Catharine Township supervisors were on one mission during last Thursday evening’s meeting: to work on the budget. The one thing on their minds? Taxes.

Chairman Heather Flaig presented a preliminary budget with Ken Brenneman and Ralph Rispoli. They pointed out the questionable spots on the budget for 2024. Auditor Daryl Cole suggested adding to the Capital Reserve fund that has been significantly depleted the last few years.

The first order of business was the street lights. Brenneman said that in 2024, the township would face a $2,200 deficit because of increased prices.

“We aren’t compensating for the increase,” Flaig said.

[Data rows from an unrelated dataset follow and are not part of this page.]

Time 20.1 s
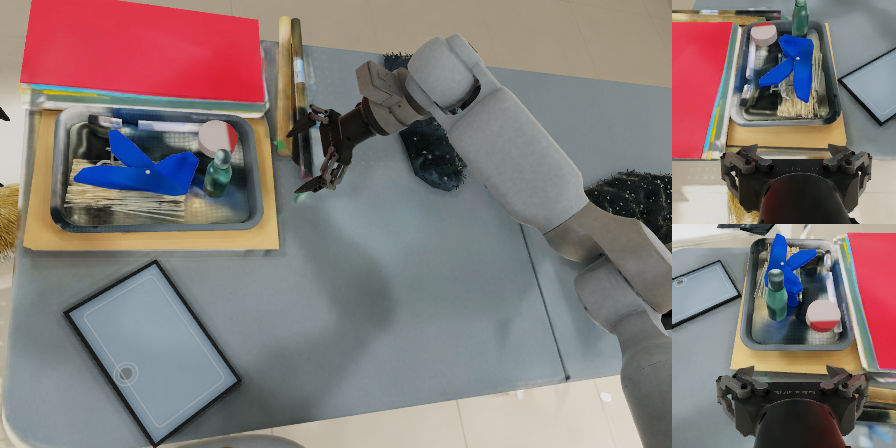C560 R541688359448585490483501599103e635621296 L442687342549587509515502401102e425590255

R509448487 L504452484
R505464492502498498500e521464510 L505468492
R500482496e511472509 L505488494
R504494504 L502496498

After several ideas, the Light Tax would be added to the regular millage, which would then affect all residents based on their assessed value of property rather than just a flat light tax, which had been implemented previously.

Following much discussion, Ken Brenneman made a motion to increase the millage from .941 to 1.41 for the upcoming year. Flaig seconded the motion. The motion passed unanimously.

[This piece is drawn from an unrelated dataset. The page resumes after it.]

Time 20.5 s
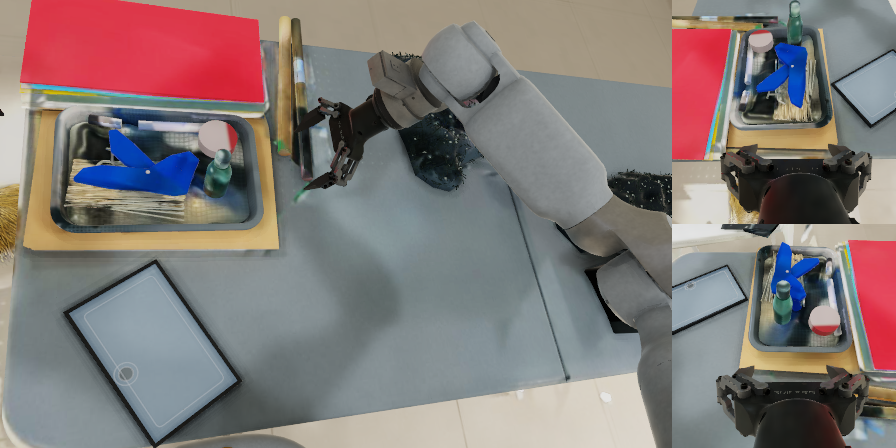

Flaig stated that the snow removal income from PennDOT was an increase from last year, which is currently at $13,262 for the township.

More discussion was held on River Front Drive with the township wanting to take over the frontage. Surveys of the residents were conducted last month, and not all 100 percent in favor was received.

“It’s 100 percent or nothing,” Solicitor Nathan Karn said.

Karn also said that it would be in the interest of the township to get a written permission of deeding the property needed for the frontage from each homeowner rather than just oral permission. The township agreed that more research needed to be completed on the project before next steps forward.

The township is in the market for a new truck. Flaig said she was meeting with US Municipal for a bid and a truck with the features wanted. Following that meeting, she is going to work with Blair Planning to work toward a grant with 100-percent funding. The township’s current truck would cost around $10-20,000 to improve. The mechanic offered to purchase the truck at $5,000, which was passed by the township.

There was only one bid for the equipment rental, which was from Roadmaster Michael Fay. Ken Brenneman made the motion to accept bid from Fay. The motion passed; Flaig abstained.

In his roadmaster’s report, Fay talked about getting the other trucks of the township inspected, which incurred a $1,000 cost with work that needed to be completed. Fay also talked about next year’s hopeful “big project,” which would be Cross Valley Road; with an estimated 1.58 mile stretch, Fay said that using this year’s cost estimates from Grannas, improvements to the road would be at least $121,000.